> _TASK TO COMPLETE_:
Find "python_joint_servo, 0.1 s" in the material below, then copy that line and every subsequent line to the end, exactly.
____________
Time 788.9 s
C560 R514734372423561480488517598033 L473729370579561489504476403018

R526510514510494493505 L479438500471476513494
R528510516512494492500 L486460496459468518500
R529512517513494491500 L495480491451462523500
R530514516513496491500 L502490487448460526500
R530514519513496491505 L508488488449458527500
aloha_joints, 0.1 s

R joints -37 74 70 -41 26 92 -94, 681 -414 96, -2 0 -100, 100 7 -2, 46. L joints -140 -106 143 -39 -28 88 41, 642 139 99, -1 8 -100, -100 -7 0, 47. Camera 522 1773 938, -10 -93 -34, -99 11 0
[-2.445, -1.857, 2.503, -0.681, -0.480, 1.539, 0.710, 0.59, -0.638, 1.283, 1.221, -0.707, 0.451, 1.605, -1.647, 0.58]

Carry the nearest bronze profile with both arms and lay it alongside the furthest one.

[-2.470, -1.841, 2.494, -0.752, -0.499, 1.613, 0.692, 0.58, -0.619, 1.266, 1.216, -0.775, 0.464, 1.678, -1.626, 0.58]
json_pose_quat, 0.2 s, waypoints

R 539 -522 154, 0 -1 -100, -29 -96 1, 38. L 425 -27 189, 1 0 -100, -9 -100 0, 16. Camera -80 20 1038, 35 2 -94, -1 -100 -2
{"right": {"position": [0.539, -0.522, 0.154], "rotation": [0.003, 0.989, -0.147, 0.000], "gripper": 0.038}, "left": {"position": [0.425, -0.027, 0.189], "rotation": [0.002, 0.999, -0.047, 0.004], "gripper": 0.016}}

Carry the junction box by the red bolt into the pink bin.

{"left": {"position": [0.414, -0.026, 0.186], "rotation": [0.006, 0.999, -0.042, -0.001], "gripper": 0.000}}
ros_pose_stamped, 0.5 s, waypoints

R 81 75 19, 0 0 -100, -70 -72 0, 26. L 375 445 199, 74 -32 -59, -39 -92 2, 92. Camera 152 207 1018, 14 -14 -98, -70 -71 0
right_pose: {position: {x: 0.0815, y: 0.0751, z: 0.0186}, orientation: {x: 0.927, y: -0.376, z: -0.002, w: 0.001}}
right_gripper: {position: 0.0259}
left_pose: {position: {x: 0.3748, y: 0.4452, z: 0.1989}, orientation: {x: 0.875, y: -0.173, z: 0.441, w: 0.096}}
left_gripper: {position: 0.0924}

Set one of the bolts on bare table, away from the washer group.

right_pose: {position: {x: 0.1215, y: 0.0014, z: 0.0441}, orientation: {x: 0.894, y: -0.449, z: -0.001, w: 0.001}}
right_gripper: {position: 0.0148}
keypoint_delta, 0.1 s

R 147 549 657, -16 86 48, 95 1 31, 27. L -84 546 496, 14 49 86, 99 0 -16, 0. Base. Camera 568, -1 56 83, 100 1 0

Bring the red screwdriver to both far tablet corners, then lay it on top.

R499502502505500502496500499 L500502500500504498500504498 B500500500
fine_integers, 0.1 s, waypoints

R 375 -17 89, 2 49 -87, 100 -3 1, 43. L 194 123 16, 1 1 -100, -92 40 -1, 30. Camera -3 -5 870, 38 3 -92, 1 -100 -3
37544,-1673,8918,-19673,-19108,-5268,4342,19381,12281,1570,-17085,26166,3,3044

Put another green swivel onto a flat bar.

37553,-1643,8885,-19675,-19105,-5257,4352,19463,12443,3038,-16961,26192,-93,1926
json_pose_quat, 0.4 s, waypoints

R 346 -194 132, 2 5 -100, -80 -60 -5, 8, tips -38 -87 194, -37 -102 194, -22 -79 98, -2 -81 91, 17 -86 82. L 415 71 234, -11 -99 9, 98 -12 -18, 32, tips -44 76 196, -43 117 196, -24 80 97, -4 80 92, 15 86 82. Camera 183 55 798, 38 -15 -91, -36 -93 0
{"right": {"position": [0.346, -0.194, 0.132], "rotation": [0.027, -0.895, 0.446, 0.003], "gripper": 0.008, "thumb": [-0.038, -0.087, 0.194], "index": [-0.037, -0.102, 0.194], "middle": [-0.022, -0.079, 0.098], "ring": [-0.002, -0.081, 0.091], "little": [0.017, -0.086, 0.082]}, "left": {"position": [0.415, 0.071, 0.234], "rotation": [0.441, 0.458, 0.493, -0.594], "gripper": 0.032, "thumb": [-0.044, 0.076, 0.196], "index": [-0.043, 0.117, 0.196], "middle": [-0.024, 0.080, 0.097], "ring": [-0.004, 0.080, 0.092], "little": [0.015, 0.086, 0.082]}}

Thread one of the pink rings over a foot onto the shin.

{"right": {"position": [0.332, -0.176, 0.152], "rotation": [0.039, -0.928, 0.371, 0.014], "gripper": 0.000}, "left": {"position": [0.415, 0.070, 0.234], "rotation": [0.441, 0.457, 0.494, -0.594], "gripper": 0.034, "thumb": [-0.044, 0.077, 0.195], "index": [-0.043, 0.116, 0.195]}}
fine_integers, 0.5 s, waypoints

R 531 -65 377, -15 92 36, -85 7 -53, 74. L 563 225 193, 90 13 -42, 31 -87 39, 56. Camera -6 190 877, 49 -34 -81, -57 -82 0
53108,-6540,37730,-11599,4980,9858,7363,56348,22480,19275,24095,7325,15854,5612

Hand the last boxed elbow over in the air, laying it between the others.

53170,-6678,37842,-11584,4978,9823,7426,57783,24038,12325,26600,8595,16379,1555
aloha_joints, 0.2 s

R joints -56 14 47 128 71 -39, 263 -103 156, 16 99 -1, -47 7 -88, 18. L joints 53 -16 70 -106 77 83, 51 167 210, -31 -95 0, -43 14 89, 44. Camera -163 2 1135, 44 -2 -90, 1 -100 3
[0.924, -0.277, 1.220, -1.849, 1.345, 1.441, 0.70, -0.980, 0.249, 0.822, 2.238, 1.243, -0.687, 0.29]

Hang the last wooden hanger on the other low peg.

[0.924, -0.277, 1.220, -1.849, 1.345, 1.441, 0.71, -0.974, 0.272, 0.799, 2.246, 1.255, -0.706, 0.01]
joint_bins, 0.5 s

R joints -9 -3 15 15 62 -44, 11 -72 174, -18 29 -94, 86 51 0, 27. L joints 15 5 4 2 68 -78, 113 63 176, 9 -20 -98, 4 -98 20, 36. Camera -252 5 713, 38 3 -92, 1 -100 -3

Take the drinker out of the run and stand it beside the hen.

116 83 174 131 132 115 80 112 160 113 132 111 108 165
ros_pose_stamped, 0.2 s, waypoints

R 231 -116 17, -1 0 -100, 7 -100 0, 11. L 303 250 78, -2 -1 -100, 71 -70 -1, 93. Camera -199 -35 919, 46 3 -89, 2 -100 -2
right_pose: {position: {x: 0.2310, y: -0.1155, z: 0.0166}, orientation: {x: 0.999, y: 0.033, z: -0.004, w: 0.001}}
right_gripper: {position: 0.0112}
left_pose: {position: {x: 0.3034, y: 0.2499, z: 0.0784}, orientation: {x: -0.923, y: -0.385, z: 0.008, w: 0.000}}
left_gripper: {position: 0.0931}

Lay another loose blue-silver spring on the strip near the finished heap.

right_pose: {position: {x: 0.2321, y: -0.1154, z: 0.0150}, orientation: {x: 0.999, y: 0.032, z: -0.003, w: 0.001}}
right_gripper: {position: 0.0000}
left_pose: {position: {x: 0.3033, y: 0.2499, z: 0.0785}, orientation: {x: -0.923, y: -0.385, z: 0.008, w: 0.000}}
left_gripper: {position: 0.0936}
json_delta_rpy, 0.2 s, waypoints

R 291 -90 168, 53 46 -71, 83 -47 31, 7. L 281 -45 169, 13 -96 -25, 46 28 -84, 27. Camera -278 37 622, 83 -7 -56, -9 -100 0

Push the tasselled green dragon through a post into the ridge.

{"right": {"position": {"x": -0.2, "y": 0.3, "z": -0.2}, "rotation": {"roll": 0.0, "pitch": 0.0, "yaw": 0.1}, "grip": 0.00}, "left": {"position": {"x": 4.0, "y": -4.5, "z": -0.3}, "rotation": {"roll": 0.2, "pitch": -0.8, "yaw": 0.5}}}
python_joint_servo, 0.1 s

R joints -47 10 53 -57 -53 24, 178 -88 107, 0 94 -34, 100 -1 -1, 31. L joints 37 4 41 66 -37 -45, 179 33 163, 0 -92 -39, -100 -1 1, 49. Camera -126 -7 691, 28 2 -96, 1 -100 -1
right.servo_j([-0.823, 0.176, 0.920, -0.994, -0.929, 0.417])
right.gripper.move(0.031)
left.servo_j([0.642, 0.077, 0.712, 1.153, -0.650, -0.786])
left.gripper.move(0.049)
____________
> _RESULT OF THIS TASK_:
python_joint_servo, 0.1 s

R joints -47 10 53 -57 -53 24, 178 -88 107, 0 94 -34, 100 -1 -1, 31. L joints 37 4 41 66 -37 -45, 179 33 163, 0 -92 -39, -100 -1 1, 49. Camera -126 -7 691, 28 2 -96, 1 -100 -1
right.servo_j([-0.823, 0.176, 0.920, -0.994, -0.929, 0.417])
right.gripper.move(0.031)
left.servo_j([0.642, 0.077, 0.712, 1.153, -0.650, -0.786])
left.gripper.move(0.049)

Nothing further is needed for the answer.